Answer:
Q1: 2.068 atm.
Q2: 0.7346 atm.
Q3: 336.7 mm Hg.
Q4: 393.7 K = 120.7 °C.
Q5: 694.1 mm Hg.
Q6: 397.1 K.
Q7: 676.5 mm Hg.
Q8: 72.68 kPa.
Explanation:
- Gay-Lussac's law states that the pressure of a given mass of gas varies directly with the absolute temperature of the gas (K), when the volume is kept constant.
- It can be written as: P/T = constant.
- So, for two different T and P we can express the relation as:
P₁T₂ = P₂T₁.
Q1:
P₁ = 2.0 atm, T₁ = 20.0°C + 273 = 293 K.
P₂ = ??? atm, T₂ = 30.0°C + 273 = 303 K.
∴ P₂ = P₁T₂/T₁ = (2.0 atm)(303 K)/(293 K) = 2.068 atm.
Q2:
P₁ = 0.55 atm, T₁ = 25.0°C + 273 = 298 K.

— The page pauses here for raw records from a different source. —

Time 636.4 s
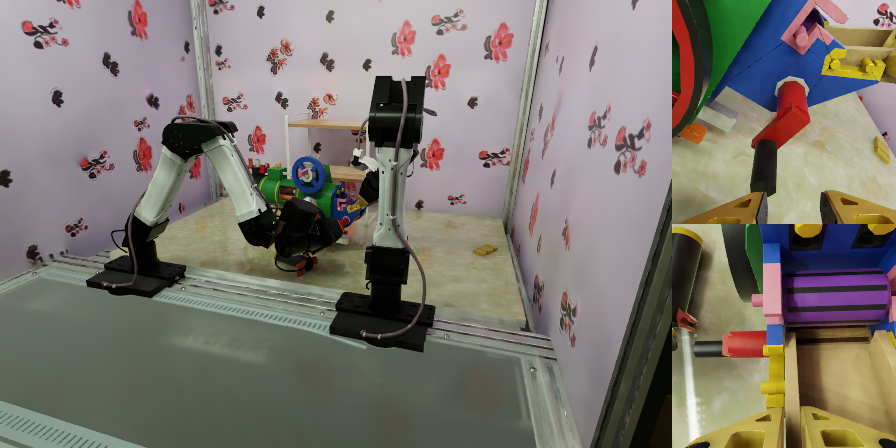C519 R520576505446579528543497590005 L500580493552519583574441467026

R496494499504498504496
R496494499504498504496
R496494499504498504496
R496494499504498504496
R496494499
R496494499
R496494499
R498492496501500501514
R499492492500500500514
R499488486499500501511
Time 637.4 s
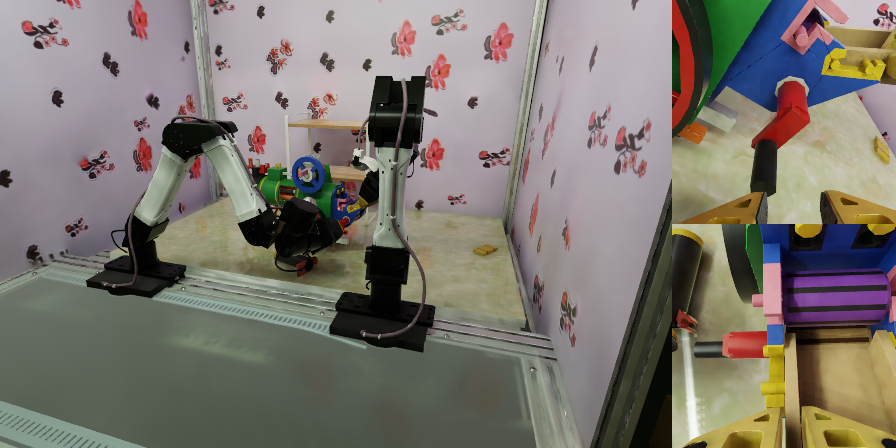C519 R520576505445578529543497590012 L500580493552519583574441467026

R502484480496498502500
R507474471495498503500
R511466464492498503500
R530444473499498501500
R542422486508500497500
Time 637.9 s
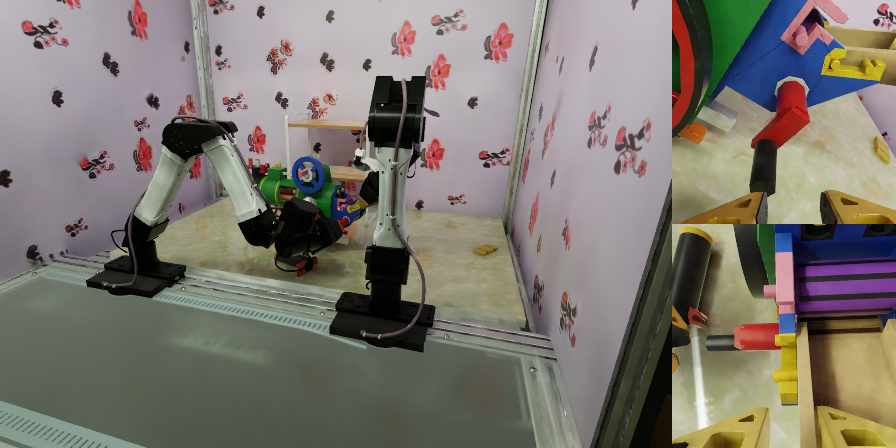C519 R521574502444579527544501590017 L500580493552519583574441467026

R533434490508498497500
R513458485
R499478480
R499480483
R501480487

P₂ = ??? atm, T₂ = 125.0°C + 273 = 398 K.
∴ P₂ = P₁T₂/T₁ = (0.55 atm)(398 K)/(298 K) = 0.7346 atm.
Q3:
P₁ = 87.0 mm Hg, T₁ = 77.0 K.
P₂ = ??? atm, T₂ = 25.0°C + 273 = 298.0 K.
∴ P₂ = P₁T₂/T₁ = (87.0 mm Hg)(298 K)/(77 K) = 336.7 mm Hg.
Q4:
P₁ = 248.0 kPa, T₁ = 10.0°C + 273 = 283 K.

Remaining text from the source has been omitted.